The Physicians Alliance Against Euthanasia insists that doctors have the right to refuse both to provide assisted suicide and to refer patients to doctors who are willing, which is guaranteed in Quebec's law legalizing assisted suicide, Bill 52, and in the Supreme Court of Canada's Carter decision, which legalized it nationally last year.

Larry Worthen, executive director of the Christian Dental and Medical Association of Canada, which is firmly opposed to assisted suicide, told LifeSiteNews, “We would assert that doctors have a fundamental right to refuse to participate in assisted suicide and euthanasia.” He said the Charter of Rights and Freedoms declares freedom of conscience a “fundamental freedom” along with freedom of religion, of speech, expression and assembly.”

“What's more,” he said, “the Supreme Court of Canada, in the Carter Decision [which legalized assisted suicide last year], also declared no doctor can be forced to participate against their conscience in euthanasia or assisted suicide.” Participation, he added, includes referral to other doctors. “Both ways, you are participating in something you believe is bad for the patient.”

As for the private hospices, Jean Pierre Menard, the lawyer who headed the commission that looked into and recommended legalizing assisted suicide, has recommended that the government take away their $68,000-per-year, per-bed funding.

“Part of the funding of hospices is public,” Menard told reporters. “As a society, we may wonder if we should continue to pay.
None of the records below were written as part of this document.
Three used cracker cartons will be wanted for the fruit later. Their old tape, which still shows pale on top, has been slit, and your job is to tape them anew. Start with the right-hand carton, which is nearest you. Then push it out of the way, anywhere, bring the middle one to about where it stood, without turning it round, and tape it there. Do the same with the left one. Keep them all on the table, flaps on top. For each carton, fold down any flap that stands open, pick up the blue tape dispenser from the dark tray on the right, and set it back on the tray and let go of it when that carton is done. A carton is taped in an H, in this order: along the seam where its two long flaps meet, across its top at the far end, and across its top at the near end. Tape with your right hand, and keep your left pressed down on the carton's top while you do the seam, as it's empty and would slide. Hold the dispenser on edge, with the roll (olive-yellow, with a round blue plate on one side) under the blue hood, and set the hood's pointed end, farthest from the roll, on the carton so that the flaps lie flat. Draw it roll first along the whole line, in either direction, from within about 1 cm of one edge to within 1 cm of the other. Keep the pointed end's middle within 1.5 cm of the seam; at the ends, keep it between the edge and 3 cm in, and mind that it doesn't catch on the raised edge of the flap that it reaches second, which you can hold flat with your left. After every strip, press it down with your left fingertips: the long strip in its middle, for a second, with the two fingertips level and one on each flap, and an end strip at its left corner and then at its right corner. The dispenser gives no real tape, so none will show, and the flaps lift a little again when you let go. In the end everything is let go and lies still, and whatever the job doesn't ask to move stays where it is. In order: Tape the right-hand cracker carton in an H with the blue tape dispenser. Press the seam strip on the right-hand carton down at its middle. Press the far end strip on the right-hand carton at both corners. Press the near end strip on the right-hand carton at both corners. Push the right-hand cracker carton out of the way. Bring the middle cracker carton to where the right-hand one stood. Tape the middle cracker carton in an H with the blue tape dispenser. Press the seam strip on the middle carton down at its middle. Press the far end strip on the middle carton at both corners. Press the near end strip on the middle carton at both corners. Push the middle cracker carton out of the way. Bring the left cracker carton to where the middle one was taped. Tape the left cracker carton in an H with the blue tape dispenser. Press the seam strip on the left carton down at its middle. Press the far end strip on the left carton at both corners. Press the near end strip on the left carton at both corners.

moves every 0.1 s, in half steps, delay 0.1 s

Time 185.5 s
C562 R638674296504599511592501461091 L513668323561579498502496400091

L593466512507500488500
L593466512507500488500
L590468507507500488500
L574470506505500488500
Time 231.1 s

Do we agree to fund a school that does not apply the curriculum of the Ministry? It compromises the right of citizens to access care.”

While Bill 52 requires all “health facilities” to provide assisted suicide, hospices are not considered health facilities. What has evidently surprised Barrette and other euthanasia advocates is the unanimity of the conscientious objection.
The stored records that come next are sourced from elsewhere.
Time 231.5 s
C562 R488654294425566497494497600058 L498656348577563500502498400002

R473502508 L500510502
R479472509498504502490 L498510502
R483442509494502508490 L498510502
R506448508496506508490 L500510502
The government has apparently believed its own propaganda, which, according to Dr. Eugene Bereza, director of the Centre for Applied Ethics at the McGill University Health Centre, framed euthanasia as being part of a seamless “continuum, along the lines of [euthanasia] being the end part of palliative care.” In its initial draft of Bill 52, the government even termed euthanasia a form of palliative care but rewrote this after palliative care groups protested.

Palliative care doctors, Ferrier told LifeSiteNews, simply want nothing to do with killing the patients whose final days and weeks they try to make so comfortable.